Eucalyptus laevis
- Conservation status: Least Concern (IUCN 3.1)

Scientific classification
- Kingdom: Plantae
- Clade: Tracheophytes
- Clade: Angiosperms
- Clade: Eudicots
- Clade: Rosids
- Order: Myrtales
- Family: Myrtaceae
- Genus: Eucalyptus
- Species: E. laevis
- Binomial name: Eucalyptus laevis L.A.S.Johnson & K.D.Hill

= Eucalyptus laevis =

- Genus: Eucalyptus
- Species: laevis
- Authority: L.A.S.Johnson & K.D.Hill
- Conservation status: LC

Species of eucalyptus

Eucalyptus laevis is a species of mallee or tree that is endemic to Western Australia. It has thin, rough, fibrous or flaky bark on the trunk, smooth bark above. Its adult leaves are linear to narrow lance-shaped, the flower buds are arranged in groups of between seven and eleven, the flowers are white and the fruit is cylindrical to barrel-shaped.

==Description==
Eucalyptus laevis is a mallee that typically grows to a height of 3-6 m or a tree to 10 m, and it forms a lignotuber. It has thin, rough, fibrous or flaky bark on at least part of the trunk, sometimes also the larger branches, smooth bark above. Young plants and coppice regrowth have stems that are more or less square in cross-section and leaves that are bluish grey, 65-90 mm long and 9-20 mm wide. Adult leaves are the same glossy green on both sides, linear to narrow lance-shaped, 65-105 mm long and 5-10 mm wide on a petiole 8-15 mm long. The flower buds are arranged in leaf axils in groups of between seven and eleven on an unbranched peduncle 9-17 mm long, the individual buds on pedicels 3-5 mm long. Mature buds are oval 6-7 mm long and about 4 mm wide with a conical or rounded operculum. Flowering has been observed in January and the flowers are white. The fruit is a woody cylindrical to barrel-shaped capsule 5-8 mm long and 4-6 mm wide with the valves near rim level or below it.

==Taxonomy and naming==
Eucalyptus laevis was first formally described in 2001 by Lawrie Johnson and Ken Hill from a specimen collected near Norseman and the description was published in the journal Nuytsia. The specific epithet (laevis) is variant of a Latin word meaning 'smooth' or 'free from unevenness', referring to the flower buds.

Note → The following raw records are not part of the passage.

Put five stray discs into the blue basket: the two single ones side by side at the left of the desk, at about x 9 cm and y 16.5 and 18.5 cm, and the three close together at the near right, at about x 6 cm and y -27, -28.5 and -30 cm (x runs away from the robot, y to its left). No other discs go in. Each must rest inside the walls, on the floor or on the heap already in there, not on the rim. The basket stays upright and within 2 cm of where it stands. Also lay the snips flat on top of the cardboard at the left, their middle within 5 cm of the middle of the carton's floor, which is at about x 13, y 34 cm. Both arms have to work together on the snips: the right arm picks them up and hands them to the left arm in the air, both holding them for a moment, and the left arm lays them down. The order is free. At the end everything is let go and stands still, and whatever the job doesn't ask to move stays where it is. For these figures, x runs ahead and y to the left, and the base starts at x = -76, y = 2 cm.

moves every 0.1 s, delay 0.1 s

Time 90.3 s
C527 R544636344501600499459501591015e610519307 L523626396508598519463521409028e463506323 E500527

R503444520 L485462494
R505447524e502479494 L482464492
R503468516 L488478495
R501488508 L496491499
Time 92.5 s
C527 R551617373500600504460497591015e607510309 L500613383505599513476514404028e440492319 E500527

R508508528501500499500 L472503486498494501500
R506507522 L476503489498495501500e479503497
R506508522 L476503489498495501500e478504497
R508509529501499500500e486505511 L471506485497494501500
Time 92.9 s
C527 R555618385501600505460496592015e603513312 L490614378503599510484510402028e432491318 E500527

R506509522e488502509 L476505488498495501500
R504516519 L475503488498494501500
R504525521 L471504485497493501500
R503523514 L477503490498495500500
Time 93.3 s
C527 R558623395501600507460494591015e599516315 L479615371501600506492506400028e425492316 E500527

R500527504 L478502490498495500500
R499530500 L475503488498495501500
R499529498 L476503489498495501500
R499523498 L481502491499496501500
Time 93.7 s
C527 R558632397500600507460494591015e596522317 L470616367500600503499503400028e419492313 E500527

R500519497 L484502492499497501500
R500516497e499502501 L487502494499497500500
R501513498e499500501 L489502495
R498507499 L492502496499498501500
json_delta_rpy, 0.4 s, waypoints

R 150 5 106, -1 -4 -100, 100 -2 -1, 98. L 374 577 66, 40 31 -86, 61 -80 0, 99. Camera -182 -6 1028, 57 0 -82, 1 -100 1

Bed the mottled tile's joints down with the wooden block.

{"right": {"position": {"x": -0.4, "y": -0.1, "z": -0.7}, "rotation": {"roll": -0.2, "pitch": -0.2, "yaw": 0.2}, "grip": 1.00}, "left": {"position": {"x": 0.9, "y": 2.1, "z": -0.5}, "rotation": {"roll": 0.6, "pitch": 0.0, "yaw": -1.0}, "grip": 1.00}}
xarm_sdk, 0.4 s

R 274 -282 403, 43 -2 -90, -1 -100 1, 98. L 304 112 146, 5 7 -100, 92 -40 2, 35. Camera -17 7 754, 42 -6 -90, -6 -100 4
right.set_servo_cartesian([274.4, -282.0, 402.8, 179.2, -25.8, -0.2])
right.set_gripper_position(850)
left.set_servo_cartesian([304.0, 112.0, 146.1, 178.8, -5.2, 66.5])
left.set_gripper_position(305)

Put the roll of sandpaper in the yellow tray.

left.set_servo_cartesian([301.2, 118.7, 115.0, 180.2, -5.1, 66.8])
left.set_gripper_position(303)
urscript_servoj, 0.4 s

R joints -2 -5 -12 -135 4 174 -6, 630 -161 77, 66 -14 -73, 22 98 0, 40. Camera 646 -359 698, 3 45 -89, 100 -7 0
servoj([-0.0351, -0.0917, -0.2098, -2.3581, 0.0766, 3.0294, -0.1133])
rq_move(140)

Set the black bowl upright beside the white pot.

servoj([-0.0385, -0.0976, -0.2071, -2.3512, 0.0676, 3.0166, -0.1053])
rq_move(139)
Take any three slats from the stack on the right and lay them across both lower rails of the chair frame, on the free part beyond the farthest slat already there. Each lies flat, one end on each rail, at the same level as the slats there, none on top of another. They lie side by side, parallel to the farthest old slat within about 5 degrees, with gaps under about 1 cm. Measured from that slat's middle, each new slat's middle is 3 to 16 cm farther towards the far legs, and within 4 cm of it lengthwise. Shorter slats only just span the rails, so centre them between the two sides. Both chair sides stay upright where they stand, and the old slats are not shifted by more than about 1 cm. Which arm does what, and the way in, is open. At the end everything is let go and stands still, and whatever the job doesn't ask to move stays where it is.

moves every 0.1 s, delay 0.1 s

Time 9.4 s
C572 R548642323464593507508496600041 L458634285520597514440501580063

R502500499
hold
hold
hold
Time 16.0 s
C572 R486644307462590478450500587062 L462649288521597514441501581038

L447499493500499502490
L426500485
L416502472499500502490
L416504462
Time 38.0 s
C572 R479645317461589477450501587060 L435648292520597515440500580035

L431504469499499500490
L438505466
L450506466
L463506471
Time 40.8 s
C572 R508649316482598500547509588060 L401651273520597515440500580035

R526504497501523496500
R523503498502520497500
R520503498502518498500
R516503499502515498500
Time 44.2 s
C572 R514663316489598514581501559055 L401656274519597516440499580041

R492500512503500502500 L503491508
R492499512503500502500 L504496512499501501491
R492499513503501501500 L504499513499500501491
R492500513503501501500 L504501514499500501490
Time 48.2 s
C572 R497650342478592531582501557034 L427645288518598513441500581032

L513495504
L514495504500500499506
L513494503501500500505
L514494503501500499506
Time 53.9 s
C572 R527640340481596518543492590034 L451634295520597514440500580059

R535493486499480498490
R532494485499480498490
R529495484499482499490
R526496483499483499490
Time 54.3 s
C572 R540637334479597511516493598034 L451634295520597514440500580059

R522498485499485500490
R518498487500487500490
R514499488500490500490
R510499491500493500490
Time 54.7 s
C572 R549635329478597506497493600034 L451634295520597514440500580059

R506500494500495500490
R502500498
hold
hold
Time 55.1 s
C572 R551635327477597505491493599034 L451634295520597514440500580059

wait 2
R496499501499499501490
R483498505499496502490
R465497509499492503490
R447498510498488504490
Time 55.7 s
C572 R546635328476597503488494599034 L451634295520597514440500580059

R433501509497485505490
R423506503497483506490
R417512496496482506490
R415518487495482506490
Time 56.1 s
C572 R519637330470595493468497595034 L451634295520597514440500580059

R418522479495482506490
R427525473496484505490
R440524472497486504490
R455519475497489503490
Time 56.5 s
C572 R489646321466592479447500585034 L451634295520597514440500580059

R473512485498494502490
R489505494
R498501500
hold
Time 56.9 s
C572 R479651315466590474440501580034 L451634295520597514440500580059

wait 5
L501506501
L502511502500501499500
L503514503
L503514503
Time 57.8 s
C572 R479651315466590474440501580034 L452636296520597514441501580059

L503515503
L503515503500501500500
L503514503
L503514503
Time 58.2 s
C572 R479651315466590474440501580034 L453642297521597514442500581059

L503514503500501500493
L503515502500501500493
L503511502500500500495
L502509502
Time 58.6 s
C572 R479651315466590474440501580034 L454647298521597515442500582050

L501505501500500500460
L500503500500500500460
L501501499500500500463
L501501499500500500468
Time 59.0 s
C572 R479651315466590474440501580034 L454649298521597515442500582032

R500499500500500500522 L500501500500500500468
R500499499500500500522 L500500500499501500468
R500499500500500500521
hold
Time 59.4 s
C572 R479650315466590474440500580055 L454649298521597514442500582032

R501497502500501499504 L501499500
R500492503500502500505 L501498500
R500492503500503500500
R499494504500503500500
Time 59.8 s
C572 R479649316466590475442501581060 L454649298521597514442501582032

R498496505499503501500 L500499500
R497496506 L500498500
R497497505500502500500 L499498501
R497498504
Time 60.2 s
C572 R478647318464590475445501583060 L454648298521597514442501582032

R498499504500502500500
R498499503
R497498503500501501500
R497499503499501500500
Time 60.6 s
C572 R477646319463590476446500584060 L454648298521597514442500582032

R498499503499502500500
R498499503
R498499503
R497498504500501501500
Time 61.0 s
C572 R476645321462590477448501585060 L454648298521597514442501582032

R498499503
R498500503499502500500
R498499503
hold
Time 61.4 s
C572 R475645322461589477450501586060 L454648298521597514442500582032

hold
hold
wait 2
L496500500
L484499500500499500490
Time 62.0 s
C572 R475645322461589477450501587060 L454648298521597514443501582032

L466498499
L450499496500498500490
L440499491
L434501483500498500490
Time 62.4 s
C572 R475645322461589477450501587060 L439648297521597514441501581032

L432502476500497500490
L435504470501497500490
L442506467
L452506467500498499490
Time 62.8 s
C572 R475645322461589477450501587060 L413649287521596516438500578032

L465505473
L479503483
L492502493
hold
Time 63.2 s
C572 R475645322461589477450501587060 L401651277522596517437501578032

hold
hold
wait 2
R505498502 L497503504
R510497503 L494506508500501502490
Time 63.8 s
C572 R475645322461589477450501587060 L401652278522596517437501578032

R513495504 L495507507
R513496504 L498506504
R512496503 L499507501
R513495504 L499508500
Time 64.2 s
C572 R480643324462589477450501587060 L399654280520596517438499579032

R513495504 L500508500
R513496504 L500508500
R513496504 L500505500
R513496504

==Distribution and habitat==
This eucalypt grows in woodland on heavy calcareous loams in flat country between Norseman and Balladonia.

==Conservation status==
It is listed as a least concern species with the International Union for the Conservation of Nature and is known to have over 2,000 individual trees in the native range occupying an area of 164 km2 although the population is severely fragmented.